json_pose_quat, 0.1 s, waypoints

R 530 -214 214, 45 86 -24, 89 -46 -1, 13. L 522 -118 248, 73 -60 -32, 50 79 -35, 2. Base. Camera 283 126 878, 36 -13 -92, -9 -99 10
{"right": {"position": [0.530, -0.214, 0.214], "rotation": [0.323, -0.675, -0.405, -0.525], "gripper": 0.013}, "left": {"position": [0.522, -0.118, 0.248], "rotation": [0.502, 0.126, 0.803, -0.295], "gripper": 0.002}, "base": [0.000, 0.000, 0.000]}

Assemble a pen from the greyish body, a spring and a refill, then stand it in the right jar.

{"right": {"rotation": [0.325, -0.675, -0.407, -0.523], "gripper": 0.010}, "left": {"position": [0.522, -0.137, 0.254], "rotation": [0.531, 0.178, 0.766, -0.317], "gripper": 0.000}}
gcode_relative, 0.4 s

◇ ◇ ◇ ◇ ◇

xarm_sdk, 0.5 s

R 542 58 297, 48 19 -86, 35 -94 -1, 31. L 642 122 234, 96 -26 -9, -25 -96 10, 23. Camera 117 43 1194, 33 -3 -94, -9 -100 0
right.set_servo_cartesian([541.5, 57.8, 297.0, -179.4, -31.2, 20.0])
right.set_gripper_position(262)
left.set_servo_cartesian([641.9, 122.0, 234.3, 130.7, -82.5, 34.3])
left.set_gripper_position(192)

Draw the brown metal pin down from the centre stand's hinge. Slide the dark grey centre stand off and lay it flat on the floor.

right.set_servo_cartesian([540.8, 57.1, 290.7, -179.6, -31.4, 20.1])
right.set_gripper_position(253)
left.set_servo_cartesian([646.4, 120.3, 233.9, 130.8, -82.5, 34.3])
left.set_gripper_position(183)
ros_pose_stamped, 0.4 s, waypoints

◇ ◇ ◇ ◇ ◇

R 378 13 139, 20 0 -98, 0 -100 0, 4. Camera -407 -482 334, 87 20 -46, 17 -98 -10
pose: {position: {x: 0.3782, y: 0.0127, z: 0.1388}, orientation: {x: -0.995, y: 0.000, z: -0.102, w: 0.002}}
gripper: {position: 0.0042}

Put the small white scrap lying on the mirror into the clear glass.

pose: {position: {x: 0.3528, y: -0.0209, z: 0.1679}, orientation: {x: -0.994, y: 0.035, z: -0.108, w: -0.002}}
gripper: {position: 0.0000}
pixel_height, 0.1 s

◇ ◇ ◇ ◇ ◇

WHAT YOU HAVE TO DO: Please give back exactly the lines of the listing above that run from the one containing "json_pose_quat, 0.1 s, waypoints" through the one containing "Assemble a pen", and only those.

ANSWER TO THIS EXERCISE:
json_pose_quat, 0.1 s, waypoints

R 530 -214 214, 45 86 -24, 89 -46 -1, 13. L 522 -118 248, 73 -60 -32, 50 79 -35, 2. Base. Camera 283 126 878, 36 -13 -92, -9 -99 10
{"right": {"position": [0.530, -0.214, 0.214], "rotation": [0.323, -0.675, -0.405, -0.525], "gripper": 0.013}, "left": {"position": [0.522, -0.118, 0.248], "rotation": [0.502, 0.126, 0.803, -0.295], "gripper": 0.002}, "base": [0.000, 0.000, 0.000]}

Assemble a pen from the greyish body, a spring and a refill, then stand it in the right jar.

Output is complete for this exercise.